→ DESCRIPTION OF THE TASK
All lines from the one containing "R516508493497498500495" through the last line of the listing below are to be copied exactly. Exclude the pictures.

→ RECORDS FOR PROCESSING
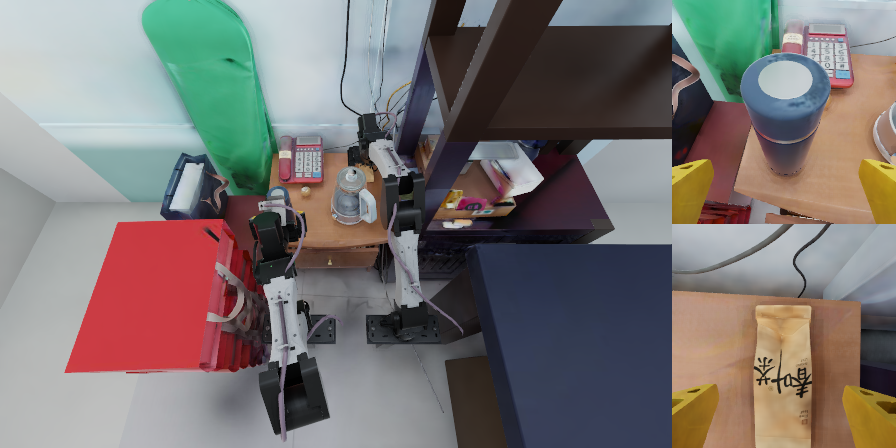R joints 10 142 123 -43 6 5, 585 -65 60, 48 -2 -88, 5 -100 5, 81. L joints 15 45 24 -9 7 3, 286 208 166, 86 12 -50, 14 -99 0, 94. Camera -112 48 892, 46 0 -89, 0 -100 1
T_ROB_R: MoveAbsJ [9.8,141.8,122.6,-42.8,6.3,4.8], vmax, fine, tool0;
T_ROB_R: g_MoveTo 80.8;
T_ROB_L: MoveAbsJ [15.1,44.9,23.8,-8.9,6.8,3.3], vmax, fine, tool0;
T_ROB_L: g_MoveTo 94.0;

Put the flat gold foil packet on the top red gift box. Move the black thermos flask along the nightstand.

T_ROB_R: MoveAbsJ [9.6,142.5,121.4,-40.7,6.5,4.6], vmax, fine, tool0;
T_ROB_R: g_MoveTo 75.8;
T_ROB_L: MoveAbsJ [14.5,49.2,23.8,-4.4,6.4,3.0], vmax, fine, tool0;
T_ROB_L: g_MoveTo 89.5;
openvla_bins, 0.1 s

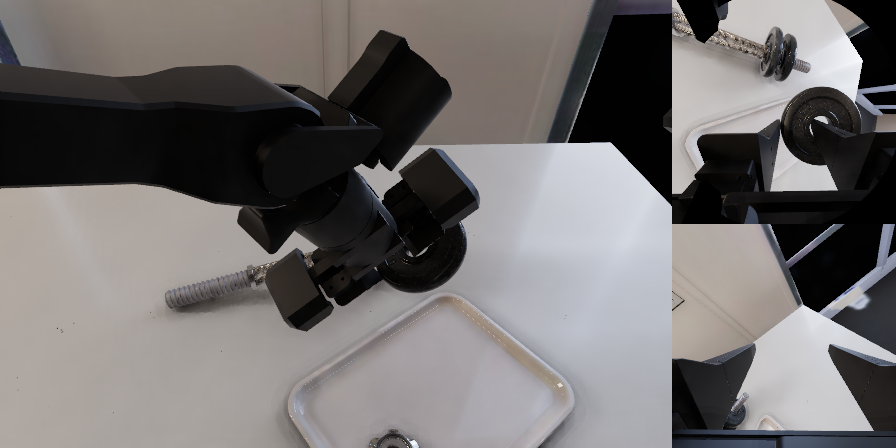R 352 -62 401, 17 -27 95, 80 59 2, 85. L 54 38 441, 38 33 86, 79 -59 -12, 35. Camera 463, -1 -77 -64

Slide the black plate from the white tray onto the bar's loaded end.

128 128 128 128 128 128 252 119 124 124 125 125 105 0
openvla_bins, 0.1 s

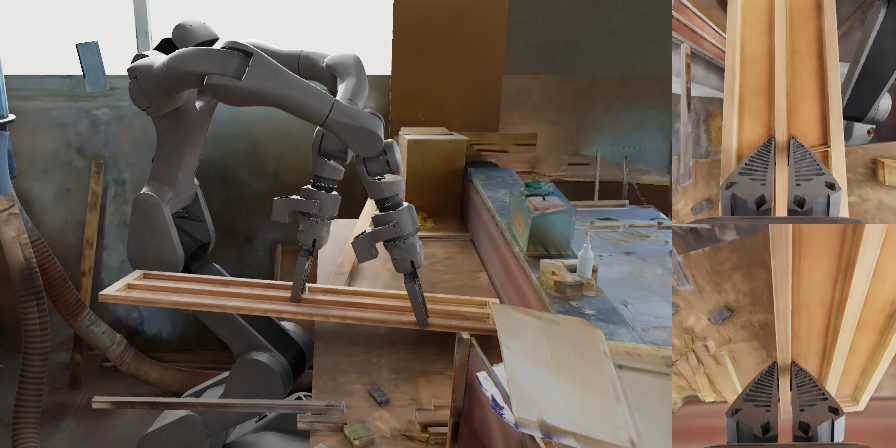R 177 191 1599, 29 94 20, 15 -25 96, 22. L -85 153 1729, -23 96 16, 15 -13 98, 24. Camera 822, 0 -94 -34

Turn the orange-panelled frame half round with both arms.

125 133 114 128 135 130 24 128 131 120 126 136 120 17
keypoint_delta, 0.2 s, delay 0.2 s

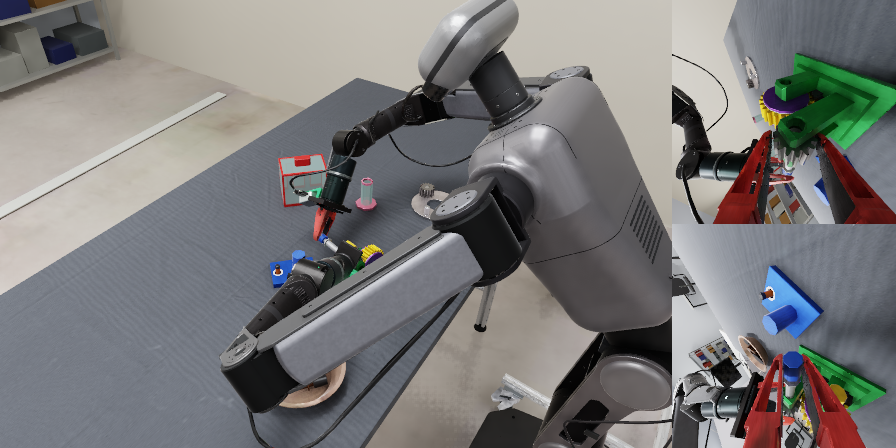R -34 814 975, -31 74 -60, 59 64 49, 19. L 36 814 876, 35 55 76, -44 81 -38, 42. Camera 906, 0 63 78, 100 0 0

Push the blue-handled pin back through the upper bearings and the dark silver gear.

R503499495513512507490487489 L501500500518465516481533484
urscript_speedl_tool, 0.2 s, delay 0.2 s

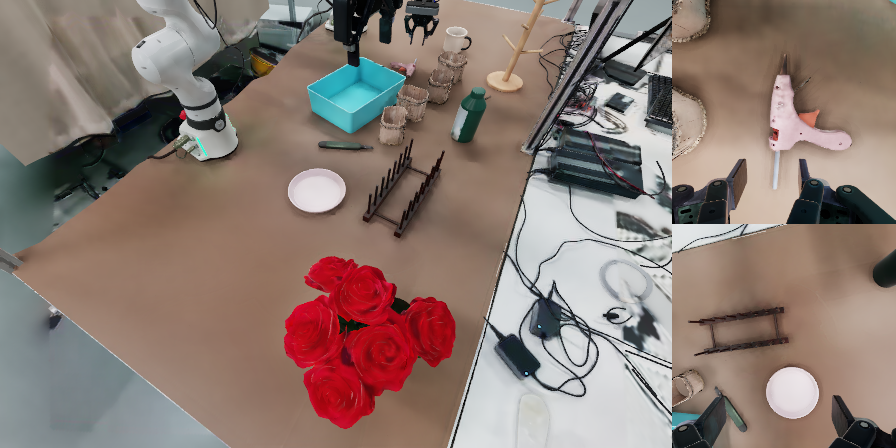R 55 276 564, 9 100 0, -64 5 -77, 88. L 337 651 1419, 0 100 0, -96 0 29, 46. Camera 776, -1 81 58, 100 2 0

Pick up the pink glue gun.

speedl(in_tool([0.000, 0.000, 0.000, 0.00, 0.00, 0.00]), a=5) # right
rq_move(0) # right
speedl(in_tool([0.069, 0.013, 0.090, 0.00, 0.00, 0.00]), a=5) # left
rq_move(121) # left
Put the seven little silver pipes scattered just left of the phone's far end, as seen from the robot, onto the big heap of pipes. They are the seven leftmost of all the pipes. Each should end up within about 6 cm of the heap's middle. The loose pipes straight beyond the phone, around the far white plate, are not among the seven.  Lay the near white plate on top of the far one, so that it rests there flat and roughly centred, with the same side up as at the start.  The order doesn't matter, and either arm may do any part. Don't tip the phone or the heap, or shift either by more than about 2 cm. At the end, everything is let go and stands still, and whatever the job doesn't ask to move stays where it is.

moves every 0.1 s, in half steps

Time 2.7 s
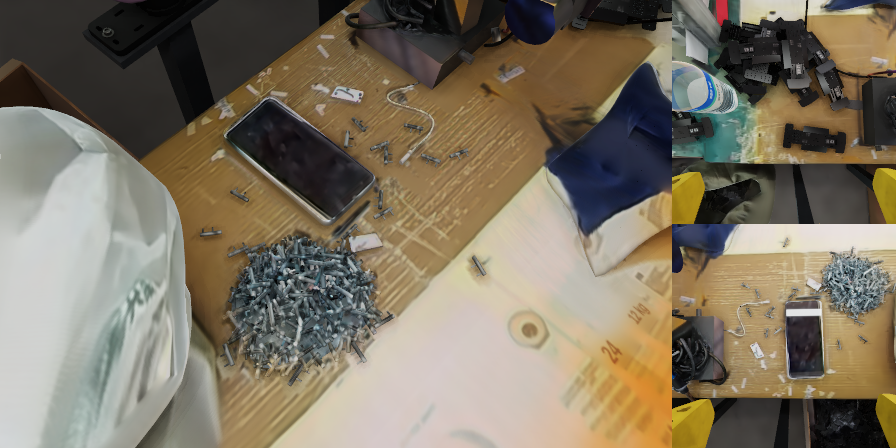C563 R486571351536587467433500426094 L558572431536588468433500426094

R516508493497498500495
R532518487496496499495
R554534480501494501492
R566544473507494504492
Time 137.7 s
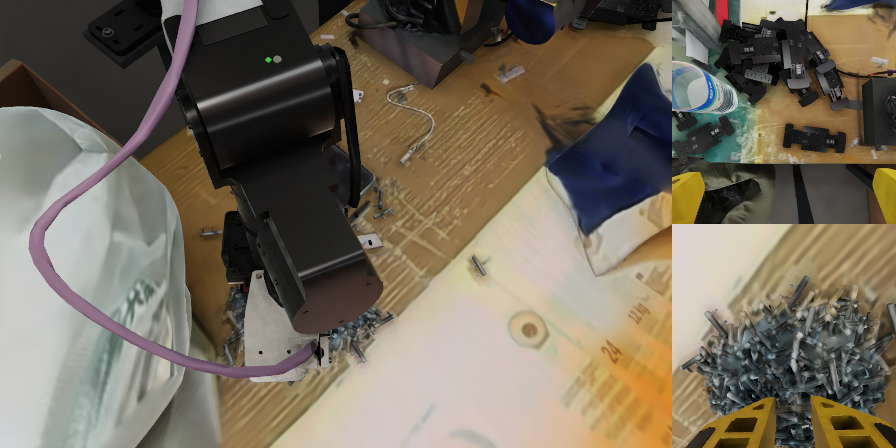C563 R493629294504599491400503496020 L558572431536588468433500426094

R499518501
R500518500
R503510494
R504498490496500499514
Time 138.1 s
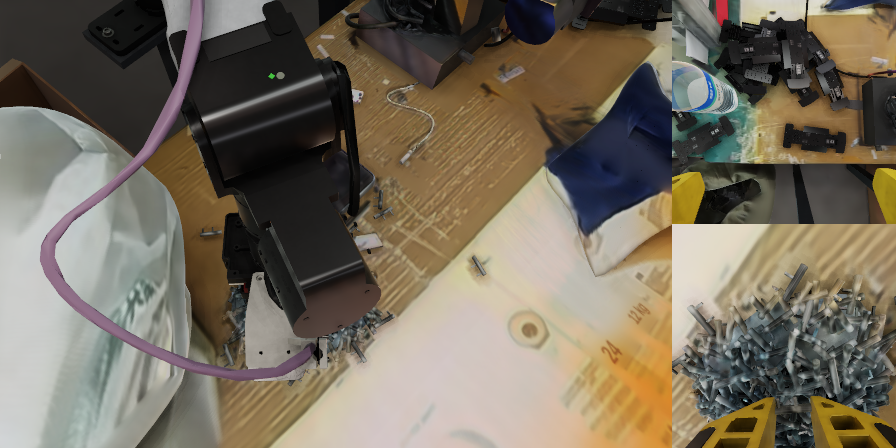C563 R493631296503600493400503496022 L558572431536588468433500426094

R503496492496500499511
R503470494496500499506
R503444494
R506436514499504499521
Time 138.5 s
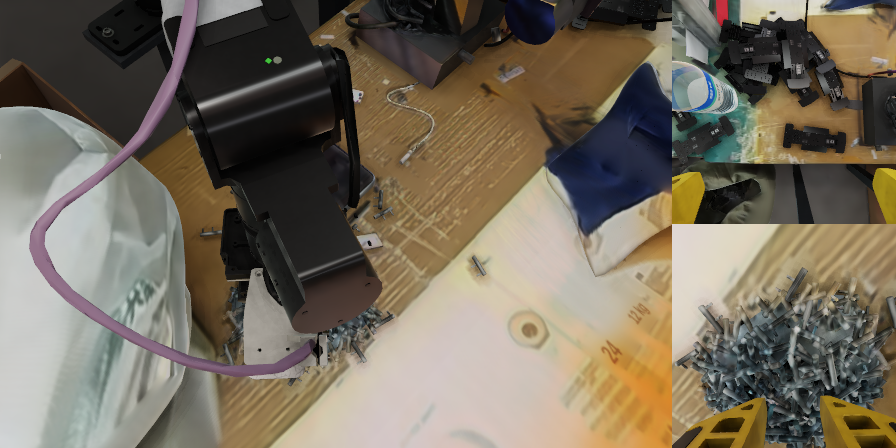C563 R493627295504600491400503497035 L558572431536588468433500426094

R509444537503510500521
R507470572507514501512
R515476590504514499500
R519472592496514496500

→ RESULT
R516508493497498500495
R532518487496496499495
R554534480501494501492
R566544473507494504492
Time 137.7 s
C563 R493629294504599491400503496020 L558572431536588468433500426094

R499518501
R500518500
R503510494
R504498490496500499514
Time 138.1 s
C563 R493631296503600493400503496022 L558572431536588468433500426094

R503496492496500499511
R503470494496500499506
R503444494
R506436514499504499521
Time 138.5 s
C563 R493627295504600491400503497035 L558572431536588468433500426094

R509444537503510500521
R507470572507514501512
R515476590504514499500
R519472592496514496500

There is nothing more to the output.